Jules let me in, glancing nervously over my shoulder as she did so.

“Everything all right?” I asked her. She looked awful: haggard, grey, eyes bleary, hair unwashed.

“I can’t sleep,” she said softly. “I just don’t seem to be able to get to sleep.”

She shuffled through to the kitchen, flicked the kettle on and slumped down at the table. She reminded me of my sister three weeks after she gave birth to her twins—barely enough strength to hold her head up.

“Perhaps you ought to get the doctor to prescribe you something,” I suggested, but she shook her head.

“I don’t want to sleep too deeply,” she said, her eyes widening, giving her a manic cast. “I need to be alert.”

I could have said that I’d seen greater alertness from coma patients, but I didn’t.

“This Robbie Cannon you were asking about,” I said. She twitched, and chewed on a nail. “We had a little look into him. You’re right about him being violent—he’s got a couple of domestic-violence convictions, amongst other things. But he wasn’t involved in your sister’s death. I went over to Gateshead—that’s where he lives—and had a little chat with him. He was in Manchester visiting his son the night Nel died. He says he hasn’t seen her in years, but when he read about her death in the local paper, he decided he would come up here to pay his respects. He seemed pretty gobsmacked that we were asking him about it at all.”
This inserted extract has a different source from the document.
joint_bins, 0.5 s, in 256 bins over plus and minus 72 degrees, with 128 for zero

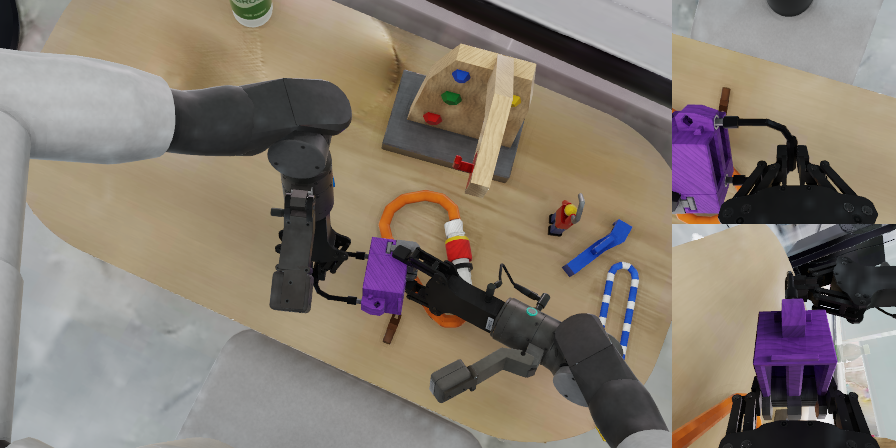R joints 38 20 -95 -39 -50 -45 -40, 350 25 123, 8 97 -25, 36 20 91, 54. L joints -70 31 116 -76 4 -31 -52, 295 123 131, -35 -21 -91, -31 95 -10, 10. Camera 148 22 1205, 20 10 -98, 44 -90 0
“Did he . . .” Her voice was little more than a whisper. “Did he mention me? Or Lena?”

“No. He didn’t. Why do you ask? Has he been here?” I thought of the tentative way in which she’d opened the front door, the way she’d looked over my shoulder as though watching out for someone.

“No. I mean, I don’t think so. I don’t know.”

I managed to get nothing more out of her on the subject. It was clear that she was frightened of him for some reason, but she wouldn’t say why. It was unsatisfactory, but I left it at that, as I had another awkward subject to raise.

“This is a bit difficult,” I said to her. “I’m afraid we need to search the house again.”

She stared at me, horrified. “Why? Have you found something? What’s happened?”

I explained about the pills.

“Oh, God.” She squeezed her eyes shut and hung her head. It might have been exhaustion dulling her reaction, but she didn’t seem shocked.

“She purchased them in November of last year, on the eighteenth, from an American website. We can’t find a record of any other purchases, but we need to make sure—”

“All right,” she said. “Of course.” She rubbed her eyes with the tips of her fingers.

“A couple of uniforms will come round this afternoon. Is that OK?”

She shrugged. “Well, if you have to, but I . . . what date did you say she bought them?”